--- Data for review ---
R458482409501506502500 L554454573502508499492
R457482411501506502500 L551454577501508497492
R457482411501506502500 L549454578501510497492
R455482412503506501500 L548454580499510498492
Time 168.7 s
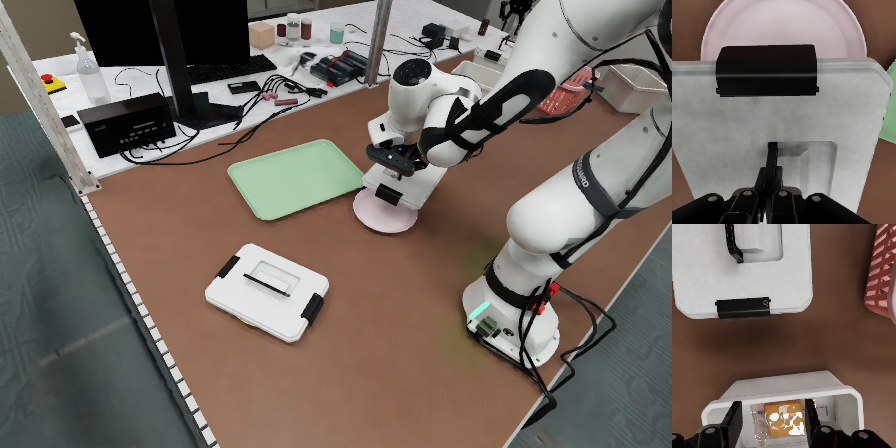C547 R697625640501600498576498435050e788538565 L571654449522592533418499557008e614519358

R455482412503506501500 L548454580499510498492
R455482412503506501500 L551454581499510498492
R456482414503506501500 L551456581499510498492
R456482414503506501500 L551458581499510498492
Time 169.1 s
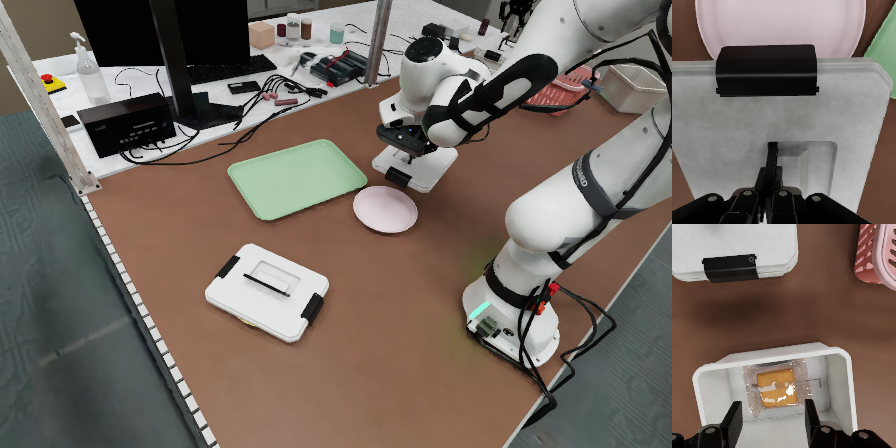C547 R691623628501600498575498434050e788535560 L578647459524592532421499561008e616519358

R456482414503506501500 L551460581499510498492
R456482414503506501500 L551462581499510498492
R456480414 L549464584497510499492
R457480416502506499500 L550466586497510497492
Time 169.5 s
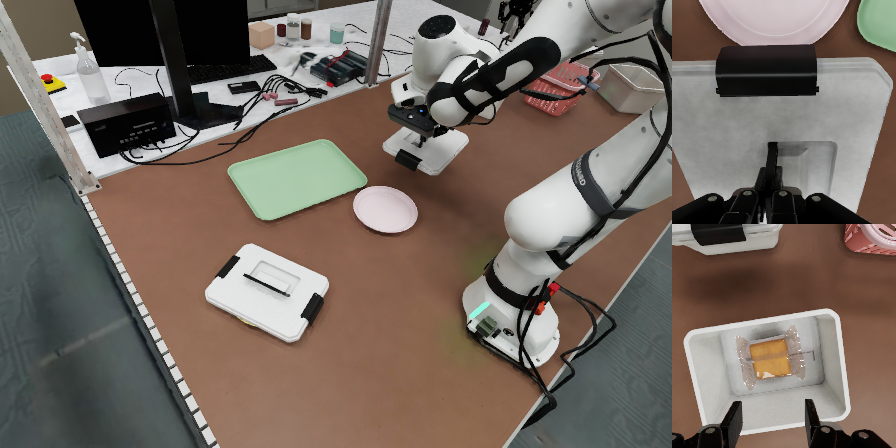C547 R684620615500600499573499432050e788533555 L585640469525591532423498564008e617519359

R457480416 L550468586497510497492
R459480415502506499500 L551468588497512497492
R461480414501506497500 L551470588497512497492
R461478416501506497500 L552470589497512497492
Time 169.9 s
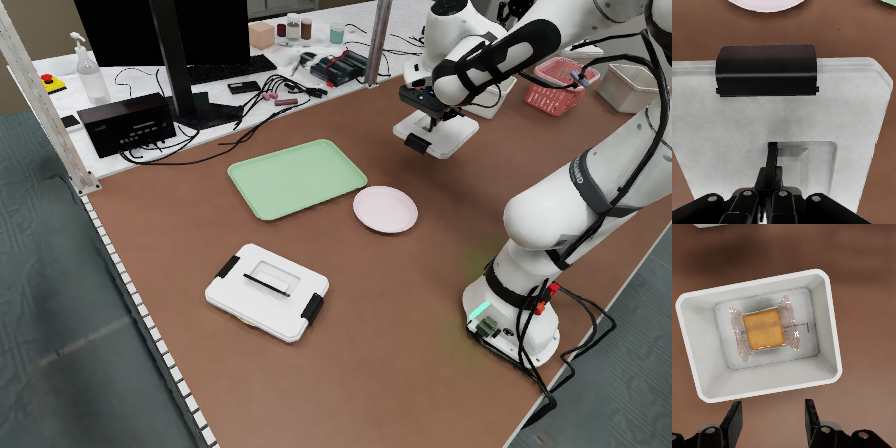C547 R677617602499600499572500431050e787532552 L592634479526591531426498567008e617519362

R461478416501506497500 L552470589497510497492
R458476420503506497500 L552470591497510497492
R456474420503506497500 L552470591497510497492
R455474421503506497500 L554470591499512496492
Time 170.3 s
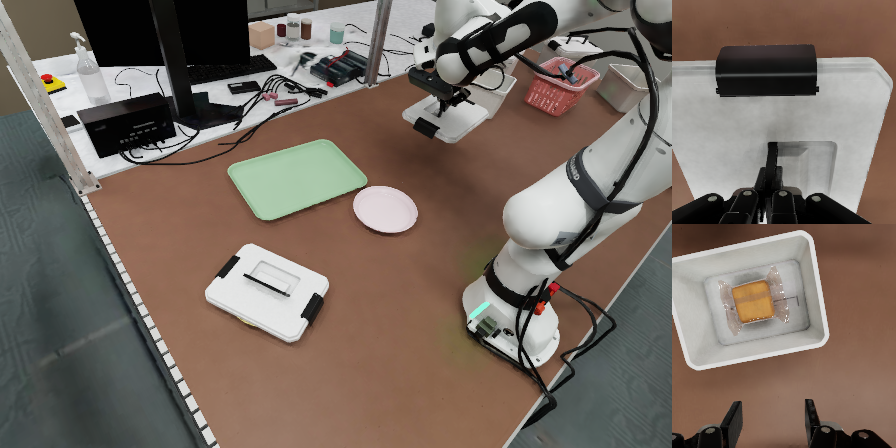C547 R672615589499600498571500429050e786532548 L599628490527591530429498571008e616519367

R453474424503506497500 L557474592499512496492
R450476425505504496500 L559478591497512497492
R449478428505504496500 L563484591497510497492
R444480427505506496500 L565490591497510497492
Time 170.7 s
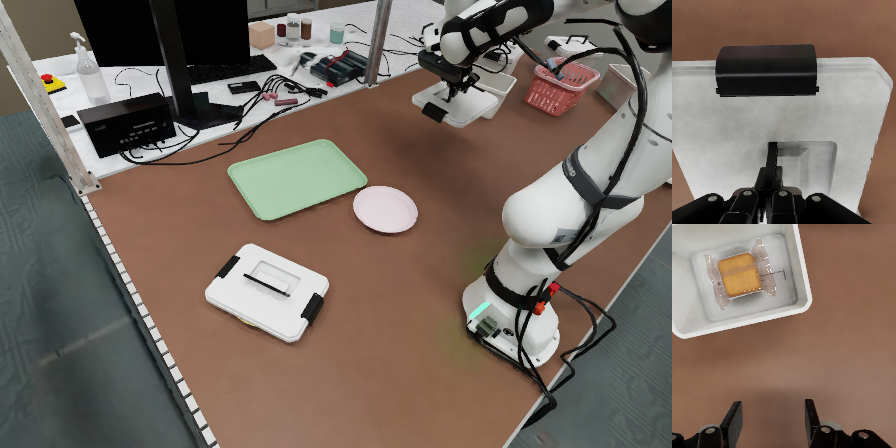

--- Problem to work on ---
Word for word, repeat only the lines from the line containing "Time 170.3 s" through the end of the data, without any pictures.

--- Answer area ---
Time 170.3 s
C547 R672615589499600498571500429050e786532548 L599628490527591530429498571008e616519367

R453474424503506497500 L557474592499512496492
R450476425505504496500 L559478591497512497492
R449478428505504496500 L563484591497510497492
R444480427505506496500 L565490591497510497492
Time 170.7 s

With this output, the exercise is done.